The wool-selling season closed with the market indicators of both South Africa and Australia at record highs. The Cape Wools Merino Indicator closed at R211,99/kg (clean) – an increase of 15,5% on the opening sale and 39% higher than last season’s closing sale (see graph 1). In Australia, the year-on-year improvement of the indicator was 34,8% (see graph 2).
This excellent performance of the market came amid increasing demand from within China for luxury goods, including high quality clothing. Fortunately for Merino producers many wool processing facilities in China are owned by overseas companies – Italian, German and Australian interests amongst them.
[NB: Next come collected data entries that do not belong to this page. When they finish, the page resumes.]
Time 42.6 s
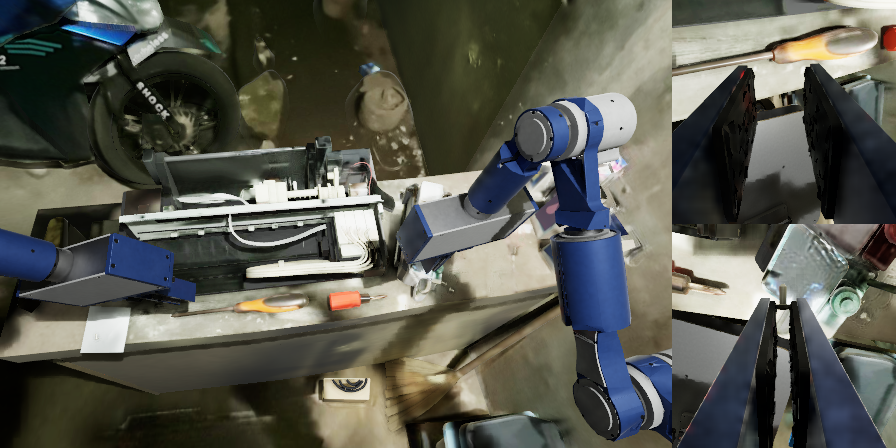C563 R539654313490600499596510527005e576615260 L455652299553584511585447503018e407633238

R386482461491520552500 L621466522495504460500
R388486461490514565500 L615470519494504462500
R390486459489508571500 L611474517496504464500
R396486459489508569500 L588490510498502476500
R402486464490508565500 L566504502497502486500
In addition, Merino wool has been positioned strongly as a premium and luxury fibre in China by many international and domestic brands. Many of them work with Woolmark and a major marketing aim is to position Merino wool as something to aspire to, to look and feel good, according to the June Market
Intelligence Report of Australian Wool Innovation (see p2 for more).
Cape Wools shipment figures for the period July 2017 to end March 2018 show that China now accounts for 71,5% of South African exports (calculated on a value basis) – an increase of almost 13% on the same period last season. There has, however, been a marked decline in wool exported to the Czech Republic, Egypt and India, the other major grease-wool importers, while Bulgaria has increased its imports substantially and now is the 5th largest importer of South African grease wool.